The 4 Levels in Action (With Emphasis on Level 3)
Level 1: Reaction – Did They Like It?
Use quick surveys or exit tickets to assess how teachers felt about the PD. This level is useful for immediate feedback but tells you almost nothing about whether practice will change.
Level 2: Learning – Did They Learn It?
Use short pre/post assessments or reflective prompts to check for knowledge gains. But here’s the thing: knowledge doesn’t automatically translate to action. A teacher can perfectly explain formative assessment strategies and never use a single one in their classroom.
Level 3: Behavior – Are They Using It?
This is the most critical level and often the most overlooked. This is where you find out if your PD actually changed anything.

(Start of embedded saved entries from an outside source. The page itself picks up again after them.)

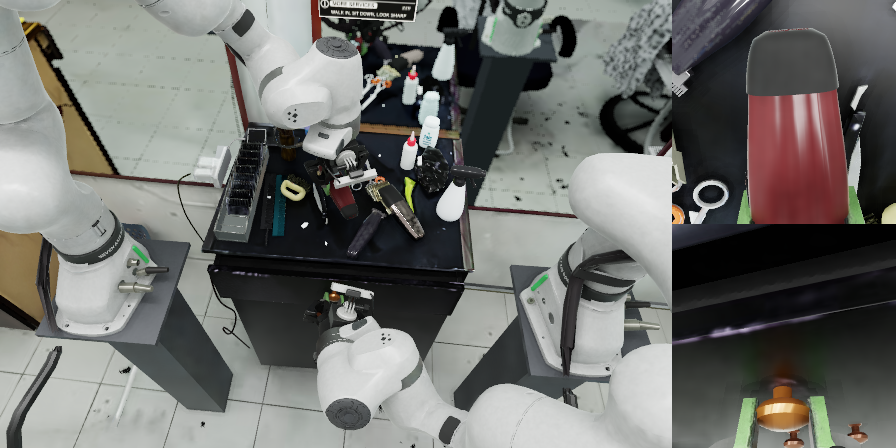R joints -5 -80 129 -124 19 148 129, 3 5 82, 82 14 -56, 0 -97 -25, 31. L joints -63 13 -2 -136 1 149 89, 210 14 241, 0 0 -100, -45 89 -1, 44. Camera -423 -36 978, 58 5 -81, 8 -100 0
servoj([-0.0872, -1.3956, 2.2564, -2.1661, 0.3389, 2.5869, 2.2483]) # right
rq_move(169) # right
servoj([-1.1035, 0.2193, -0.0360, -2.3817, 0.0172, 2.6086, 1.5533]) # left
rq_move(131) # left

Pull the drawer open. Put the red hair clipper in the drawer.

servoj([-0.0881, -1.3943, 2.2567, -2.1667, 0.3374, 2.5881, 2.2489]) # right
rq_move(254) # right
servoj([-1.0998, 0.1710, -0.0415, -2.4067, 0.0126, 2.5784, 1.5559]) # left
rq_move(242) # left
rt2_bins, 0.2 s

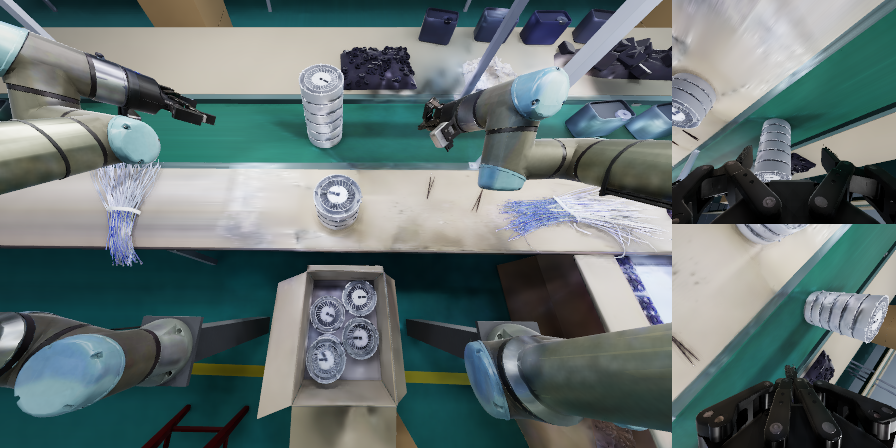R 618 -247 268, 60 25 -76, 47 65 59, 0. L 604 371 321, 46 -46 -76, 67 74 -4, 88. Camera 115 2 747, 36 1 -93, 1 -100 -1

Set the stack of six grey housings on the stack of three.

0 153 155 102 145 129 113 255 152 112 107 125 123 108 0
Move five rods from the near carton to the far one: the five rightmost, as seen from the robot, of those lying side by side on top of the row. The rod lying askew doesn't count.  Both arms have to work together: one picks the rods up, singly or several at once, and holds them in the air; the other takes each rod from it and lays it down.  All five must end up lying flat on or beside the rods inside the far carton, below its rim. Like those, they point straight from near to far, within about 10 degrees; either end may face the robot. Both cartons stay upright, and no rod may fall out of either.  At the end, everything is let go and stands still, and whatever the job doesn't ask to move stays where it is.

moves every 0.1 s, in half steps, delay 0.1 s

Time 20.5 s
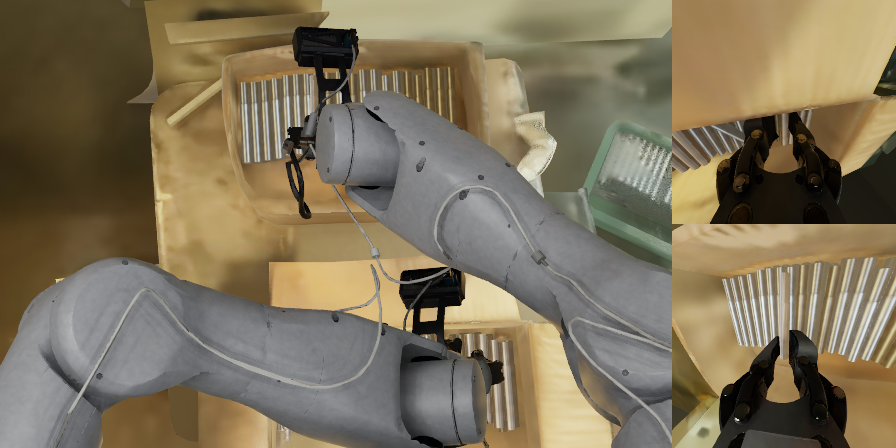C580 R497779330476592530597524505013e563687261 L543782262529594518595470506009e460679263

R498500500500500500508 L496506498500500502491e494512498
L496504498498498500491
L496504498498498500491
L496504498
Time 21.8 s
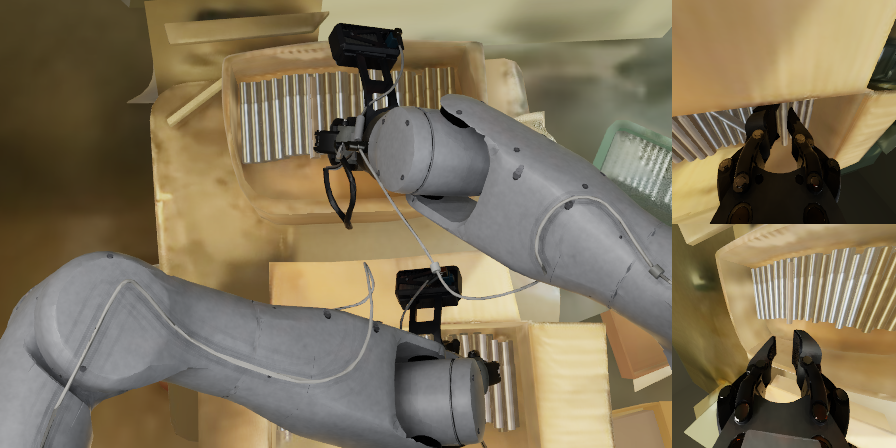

Here’s how to gather real evidence:
- Review coaching logs from classroom visits
- Collect teacher reflections 2-3 weeks after the session
- Use targeted walk-throughs with focused “look-for” checklists
- Track participation in follow-up structures like practice partnerships
For example, after a workshop on discussion protocols, observe whether teachers are using accountable talk stems, check if students are speaking in more extended turns, or review video clips teachers submit. You’re looking for evidence that the strategy moved from the training room into actual instruction.
The challenge is that Level 3 requires patience and infrastructure. You need systems for follow-up, tools for observation, and commitment to tracking implementation over weeks, not hours. While it is phenomenal to reach be able to succeed at level 4, consider level 3 your target focus.
Want help writing follow-up questions? Use this AI prompt:
"Help me understand Kirkpatrick Level 3 evaluation questions. Then give me 10 questions at this level for a [Topic] training to measure how teachers are applying skills in their job."
For a formative assessment training, AI might suggest: “How often have you used exit tickets since the training session?” or “What changes have you made in how you check for understanding?”
Level 4: Results – Did It Make a Difference?
Here, you’re connecting training to student outcomes: improved benchmark scores, increased engagement, fewer behavior referrals. Even small shifts count. You’re not trying to prove causality in a research sense. You’re looking for impact signals that suggest your PD investment is moving the needle.
Tools You Can Use Tomorrow
I’ve created two companion resources that work hand-in-hand with this framework:
Better Evaluation Questions Template gives you research-backed alternatives to traditional “smile sheets,” including self-efficacy questions (the strongest predictor of implementation), utility questions that force concrete commitment, and complete sample forms for immediate and follow-up evaluation.
Level 3 Assessment Indicators Checklist is your monthly monitoring tool with 50 specific indicators across five categories: teacher behaviors, conversation quality, artifacts of learning, request patterns, and continuous learning structures. Use it at key checkpoints to see if implementation is growing, stable, or declining.
Both resources are designed to work together: use the question template to gather data, then use the checklist to synthesize what you’re observing.
Your Next Step
Measuring PD impact doesn’t have to be overwhelming, but it does require a shift in mindset. Instead of asking “Did they like it?” start asking “Are they using it?” and “Is it making a difference?”
Here’s what to do this week: Pick your next scheduled PD session. Write down one specific observable behavior you want to see in classrooms within 2-3 weeks. Then work backward: What will teachers need to learn? What will you look for during classroom visits? What questions will tell you if it’s working?
Use the evaluation question template to draft your follow-up survey, and put the Level 3 checklist on your calendar for a month out. The templates give you the questions. The checklist gives you the observation framework. The Kirkpatrick Model gives you the logic. Now it’s your turn to finally answer: Is our PD actually working?